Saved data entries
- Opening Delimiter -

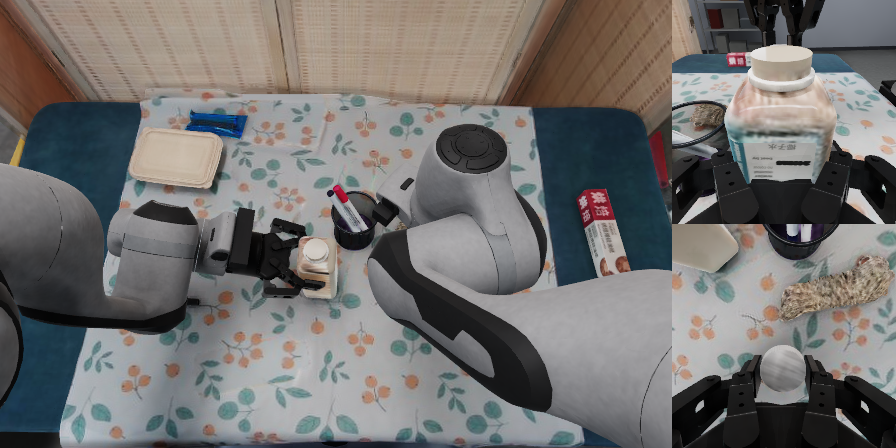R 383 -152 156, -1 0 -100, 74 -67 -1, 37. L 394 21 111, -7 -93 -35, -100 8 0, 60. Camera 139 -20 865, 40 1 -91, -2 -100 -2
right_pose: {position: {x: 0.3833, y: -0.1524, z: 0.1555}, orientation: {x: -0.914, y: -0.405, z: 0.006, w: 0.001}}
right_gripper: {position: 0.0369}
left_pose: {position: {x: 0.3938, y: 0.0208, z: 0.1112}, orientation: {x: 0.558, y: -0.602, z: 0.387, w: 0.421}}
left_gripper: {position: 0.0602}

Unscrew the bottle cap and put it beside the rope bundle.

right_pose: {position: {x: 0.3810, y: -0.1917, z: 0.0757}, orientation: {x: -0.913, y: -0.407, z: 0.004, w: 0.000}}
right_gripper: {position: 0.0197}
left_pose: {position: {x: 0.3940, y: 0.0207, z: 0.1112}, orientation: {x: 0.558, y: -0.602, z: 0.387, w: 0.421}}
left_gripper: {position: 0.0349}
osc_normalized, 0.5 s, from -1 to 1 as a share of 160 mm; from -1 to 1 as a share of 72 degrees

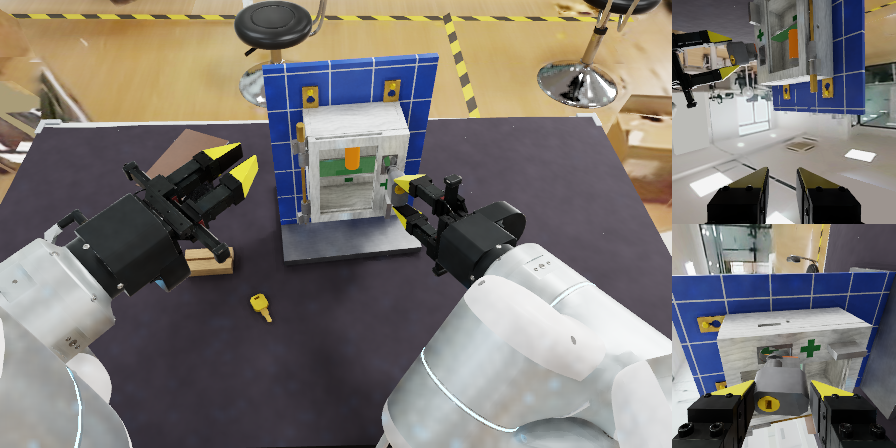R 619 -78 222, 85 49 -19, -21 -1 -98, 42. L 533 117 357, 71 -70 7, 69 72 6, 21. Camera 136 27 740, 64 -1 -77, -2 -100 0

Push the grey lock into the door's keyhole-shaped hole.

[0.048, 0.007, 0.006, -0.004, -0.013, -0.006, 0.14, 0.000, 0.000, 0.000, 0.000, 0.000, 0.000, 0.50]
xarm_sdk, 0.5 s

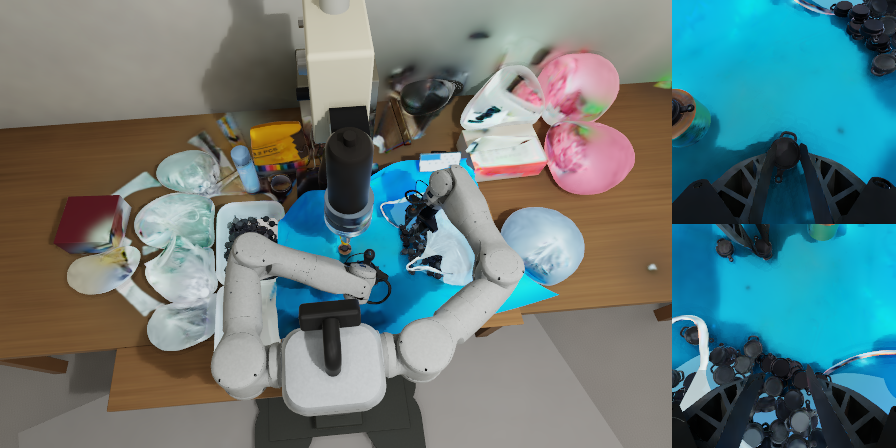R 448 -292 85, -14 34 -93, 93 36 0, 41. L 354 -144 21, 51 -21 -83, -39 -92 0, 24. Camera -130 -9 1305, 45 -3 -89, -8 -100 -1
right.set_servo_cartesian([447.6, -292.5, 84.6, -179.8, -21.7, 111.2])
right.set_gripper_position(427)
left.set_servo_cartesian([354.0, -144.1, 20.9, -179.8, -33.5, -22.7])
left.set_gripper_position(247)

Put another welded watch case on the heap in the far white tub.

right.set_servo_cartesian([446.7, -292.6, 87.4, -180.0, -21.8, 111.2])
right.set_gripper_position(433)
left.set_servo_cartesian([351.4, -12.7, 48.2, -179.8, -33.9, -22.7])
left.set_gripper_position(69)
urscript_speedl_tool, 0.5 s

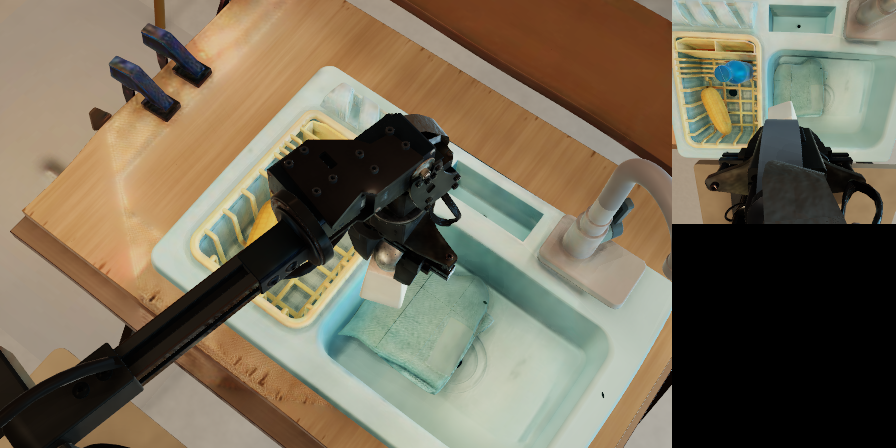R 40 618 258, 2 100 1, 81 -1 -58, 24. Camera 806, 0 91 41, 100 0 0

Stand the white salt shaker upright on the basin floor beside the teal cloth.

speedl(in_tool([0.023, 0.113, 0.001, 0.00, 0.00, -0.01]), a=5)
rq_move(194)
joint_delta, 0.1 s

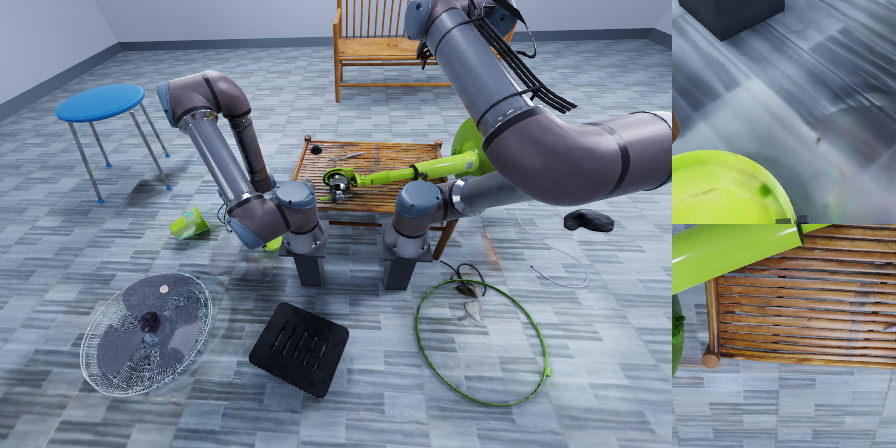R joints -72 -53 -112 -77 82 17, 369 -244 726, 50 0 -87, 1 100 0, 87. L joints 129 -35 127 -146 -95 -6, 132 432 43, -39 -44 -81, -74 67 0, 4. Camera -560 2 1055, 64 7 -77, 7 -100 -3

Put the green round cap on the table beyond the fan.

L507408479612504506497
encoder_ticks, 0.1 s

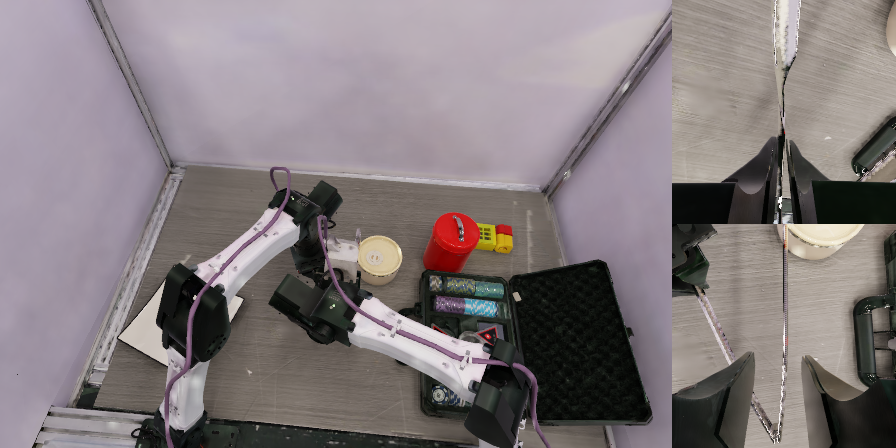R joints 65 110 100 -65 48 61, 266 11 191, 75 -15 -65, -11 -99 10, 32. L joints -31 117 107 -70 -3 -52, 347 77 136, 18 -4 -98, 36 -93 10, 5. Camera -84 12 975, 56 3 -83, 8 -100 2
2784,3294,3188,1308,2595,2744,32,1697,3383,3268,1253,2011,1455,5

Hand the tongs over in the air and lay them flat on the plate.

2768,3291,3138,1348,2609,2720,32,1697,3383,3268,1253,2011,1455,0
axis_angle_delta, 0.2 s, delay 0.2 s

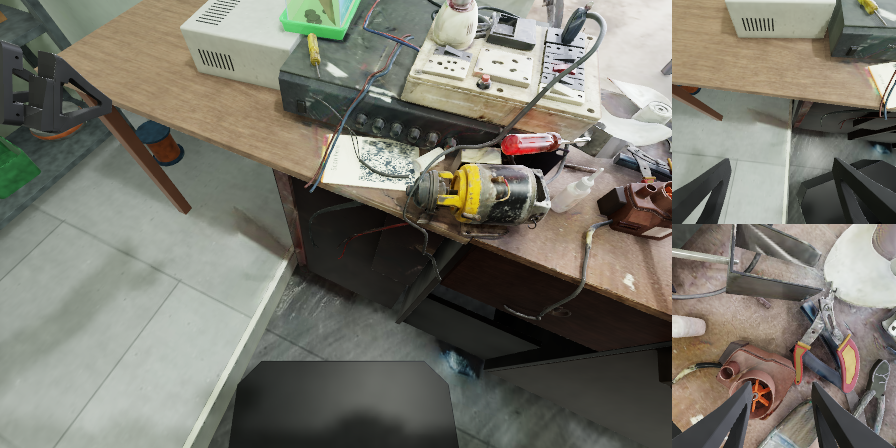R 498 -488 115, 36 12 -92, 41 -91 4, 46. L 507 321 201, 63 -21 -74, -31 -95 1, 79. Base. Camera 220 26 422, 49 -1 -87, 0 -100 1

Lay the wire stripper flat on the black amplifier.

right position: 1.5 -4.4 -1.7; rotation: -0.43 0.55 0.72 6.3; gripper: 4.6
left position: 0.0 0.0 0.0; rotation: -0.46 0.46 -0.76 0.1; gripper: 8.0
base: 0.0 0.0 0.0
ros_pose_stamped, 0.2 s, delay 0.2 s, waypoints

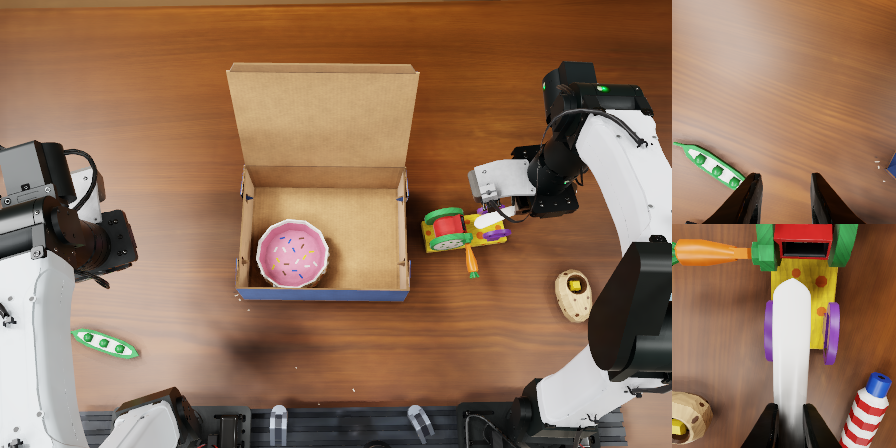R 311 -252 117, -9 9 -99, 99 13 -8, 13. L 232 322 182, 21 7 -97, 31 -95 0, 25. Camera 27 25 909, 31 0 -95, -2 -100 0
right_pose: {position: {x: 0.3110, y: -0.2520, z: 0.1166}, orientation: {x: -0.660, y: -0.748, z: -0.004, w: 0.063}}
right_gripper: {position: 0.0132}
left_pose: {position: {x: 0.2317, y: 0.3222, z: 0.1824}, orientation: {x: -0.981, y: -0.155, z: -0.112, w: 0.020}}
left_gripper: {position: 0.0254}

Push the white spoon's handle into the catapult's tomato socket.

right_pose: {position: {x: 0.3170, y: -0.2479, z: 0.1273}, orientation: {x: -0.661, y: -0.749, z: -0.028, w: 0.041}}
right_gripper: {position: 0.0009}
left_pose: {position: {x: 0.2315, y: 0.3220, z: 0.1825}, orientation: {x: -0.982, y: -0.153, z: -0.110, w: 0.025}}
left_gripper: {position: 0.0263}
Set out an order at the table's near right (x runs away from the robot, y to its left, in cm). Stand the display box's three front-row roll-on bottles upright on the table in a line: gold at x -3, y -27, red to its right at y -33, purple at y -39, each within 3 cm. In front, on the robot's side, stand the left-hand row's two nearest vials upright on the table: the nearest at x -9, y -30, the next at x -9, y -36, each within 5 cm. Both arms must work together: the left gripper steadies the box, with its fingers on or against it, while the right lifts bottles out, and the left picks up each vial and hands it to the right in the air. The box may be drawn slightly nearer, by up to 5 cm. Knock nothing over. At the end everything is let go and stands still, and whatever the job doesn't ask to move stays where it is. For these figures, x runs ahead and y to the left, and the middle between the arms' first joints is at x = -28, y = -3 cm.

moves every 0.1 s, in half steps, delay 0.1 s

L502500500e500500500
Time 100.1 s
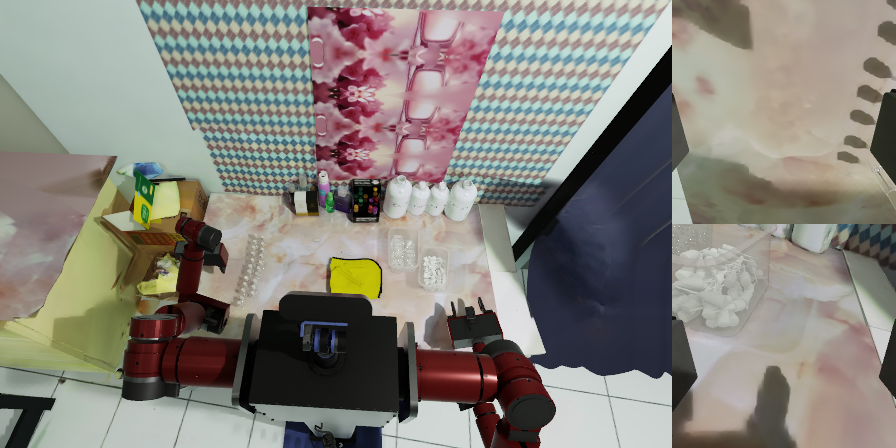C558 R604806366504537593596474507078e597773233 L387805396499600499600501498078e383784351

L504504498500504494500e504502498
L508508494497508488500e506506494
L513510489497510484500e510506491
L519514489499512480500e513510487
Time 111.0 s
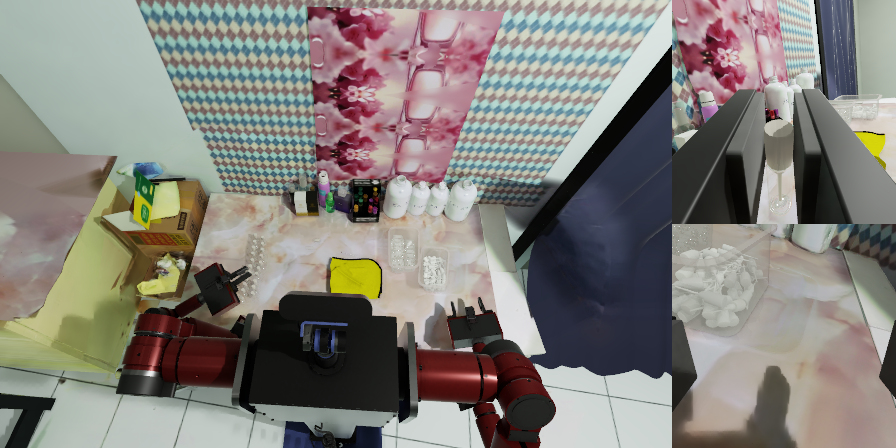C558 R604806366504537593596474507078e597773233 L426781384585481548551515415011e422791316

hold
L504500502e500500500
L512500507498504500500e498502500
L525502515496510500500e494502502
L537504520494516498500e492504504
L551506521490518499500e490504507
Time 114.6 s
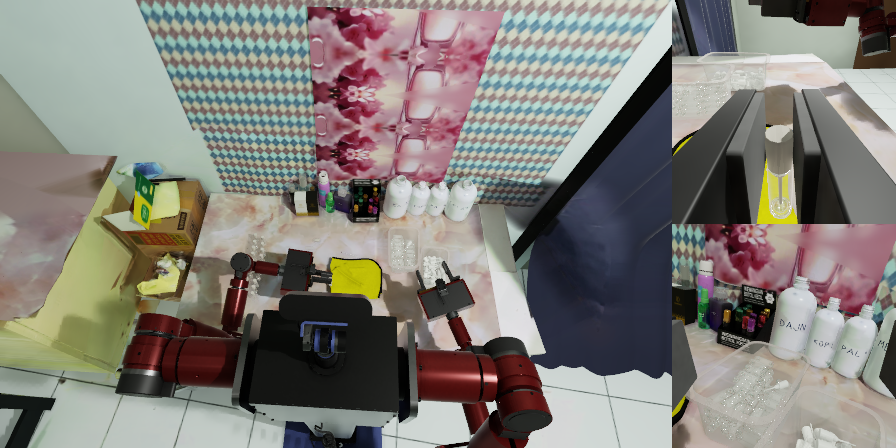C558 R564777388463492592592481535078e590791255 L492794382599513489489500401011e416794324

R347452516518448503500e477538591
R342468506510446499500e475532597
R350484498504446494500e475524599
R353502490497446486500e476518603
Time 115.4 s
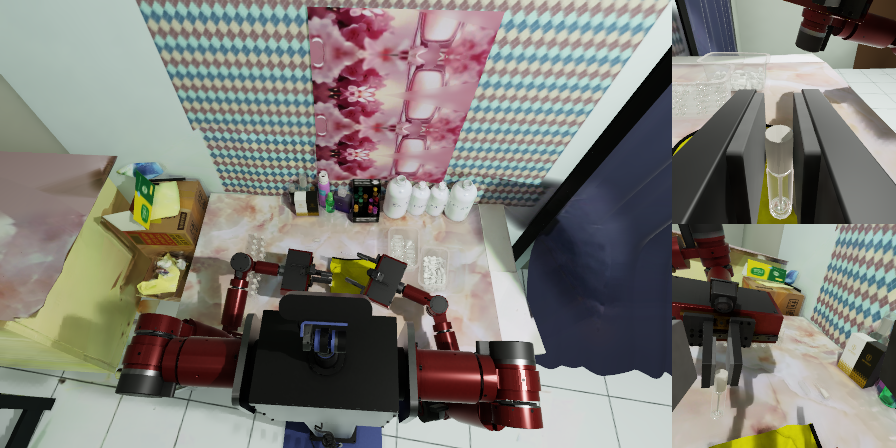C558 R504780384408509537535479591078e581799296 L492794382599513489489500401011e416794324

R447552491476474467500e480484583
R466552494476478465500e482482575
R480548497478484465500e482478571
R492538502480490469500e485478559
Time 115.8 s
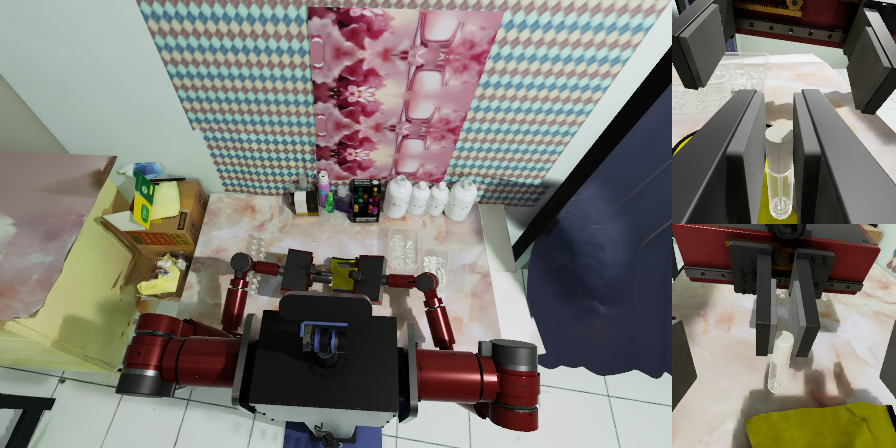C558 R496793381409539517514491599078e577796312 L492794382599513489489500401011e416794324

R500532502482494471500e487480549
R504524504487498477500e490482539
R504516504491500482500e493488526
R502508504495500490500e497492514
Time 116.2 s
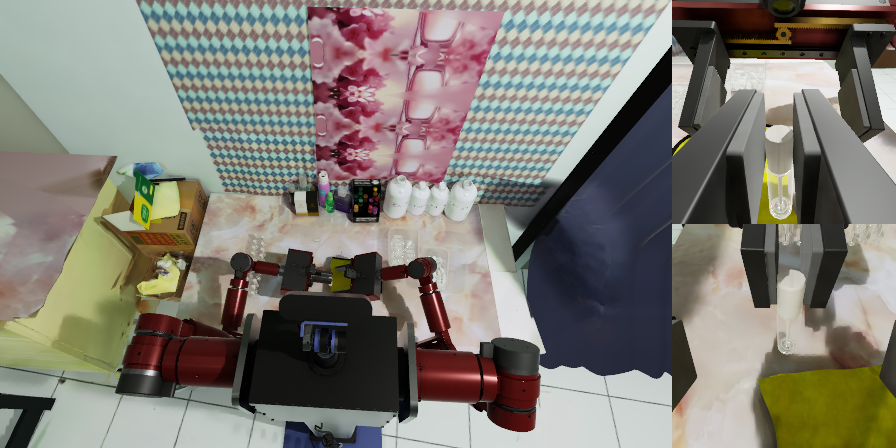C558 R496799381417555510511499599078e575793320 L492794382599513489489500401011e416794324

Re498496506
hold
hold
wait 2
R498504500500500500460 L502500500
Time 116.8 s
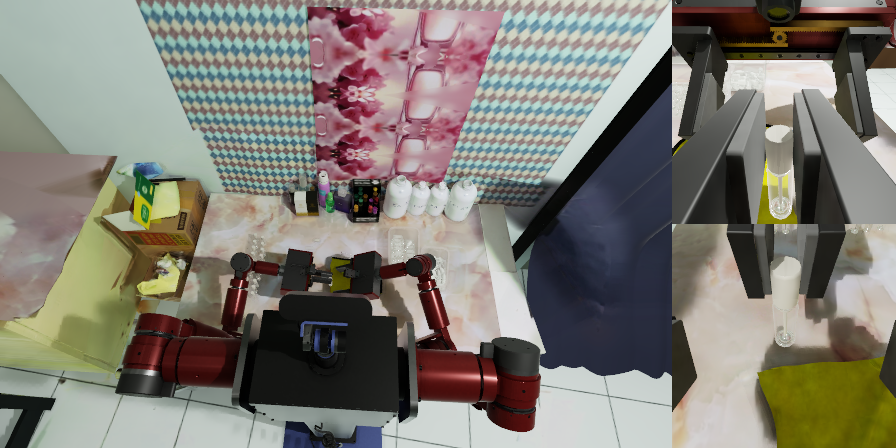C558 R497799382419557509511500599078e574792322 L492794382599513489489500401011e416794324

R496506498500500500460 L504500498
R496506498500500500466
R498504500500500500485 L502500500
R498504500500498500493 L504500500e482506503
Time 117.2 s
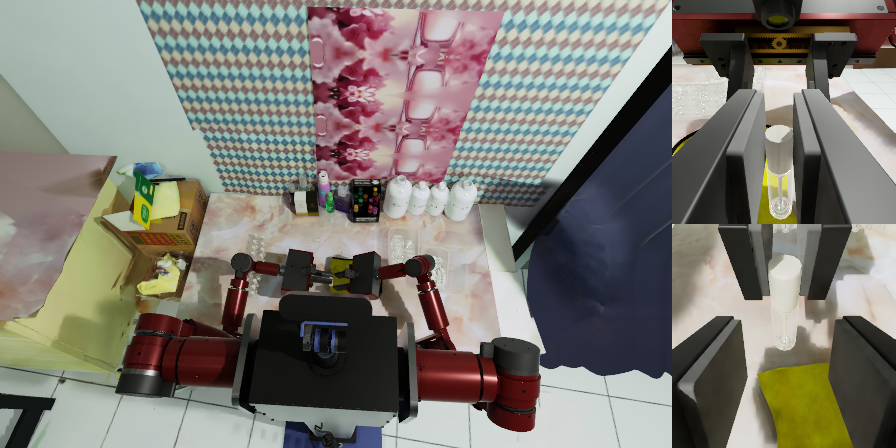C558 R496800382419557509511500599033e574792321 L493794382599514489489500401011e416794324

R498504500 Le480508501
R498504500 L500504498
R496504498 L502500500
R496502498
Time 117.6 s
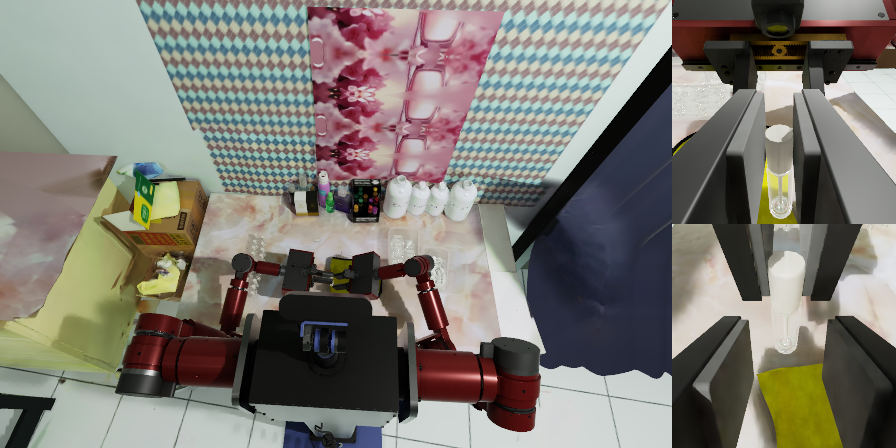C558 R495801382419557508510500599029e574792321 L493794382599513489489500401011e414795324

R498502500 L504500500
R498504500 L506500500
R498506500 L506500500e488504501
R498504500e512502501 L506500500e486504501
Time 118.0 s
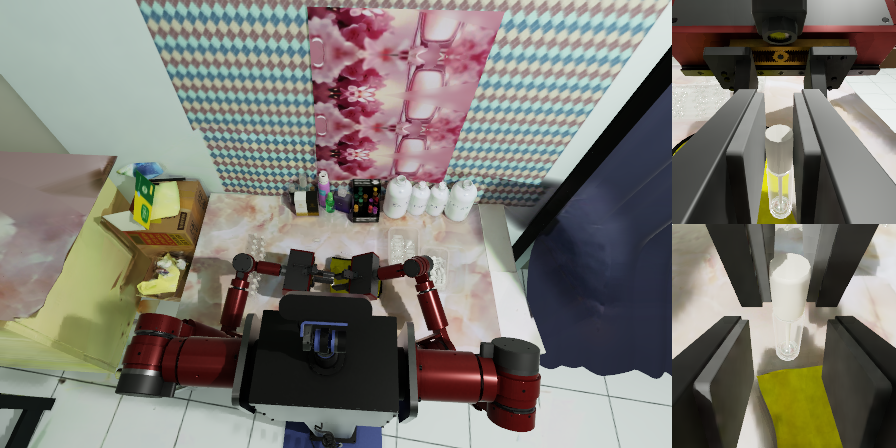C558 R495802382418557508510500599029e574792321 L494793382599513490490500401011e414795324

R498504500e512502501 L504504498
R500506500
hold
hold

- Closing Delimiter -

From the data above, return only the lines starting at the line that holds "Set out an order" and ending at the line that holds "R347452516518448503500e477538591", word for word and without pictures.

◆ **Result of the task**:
Set out an order at the table's near right (x runs away from the robot, y to its left, in cm). Stand the display box's three front-row roll-on bottles upright on the table in a line: gold at x -3, y -27, red to its right at y -33, purple at y -39, each within 3 cm. In front, on the robot's side, stand the left-hand row's two nearest vials upright on the table: the nearest at x -9, y -30, the next at x -9, y -36, each within 5 cm. Both arms must work together: the left gripper steadies the box, with its fingers on or against it, while the right lifts bottles out, and the left picks up each vial and hands it to the right in the air. The box may be drawn slightly nearer, by up to 5 cm. Knock nothing over. At the end everything is let go and stands still, and whatever the job doesn't ask to move stays where it is. For these figures, x runs ahead and y to the left, and the middle between the arms' first joints is at x = -28, y = -3 cm.

moves every 0.1 s, in half steps, delay 0.1 s

L502500500e500500500
Time 100.1 s
C558 R604806366504537593596474507078e597773233 L387805396499600499600501498078e383784351

L504504498500504494500e504502498
L508508494497508488500e506506494
L513510489497510484500e510506491
L519514489499512480500e513510487
Time 111.0 s
C558 R604806366504537593596474507078e597773233 L426781384585481548551515415011e422791316

hold
L504500502e500500500
L512500507498504500500e498502500
L525502515496510500500e494502502
L537504520494516498500e492504504
L551506521490518499500e490504507
Time 114.6 s
C558 R564777388463492592592481535078e590791255 L492794382599513489489500401011e416794324

R347452516518448503500e477538591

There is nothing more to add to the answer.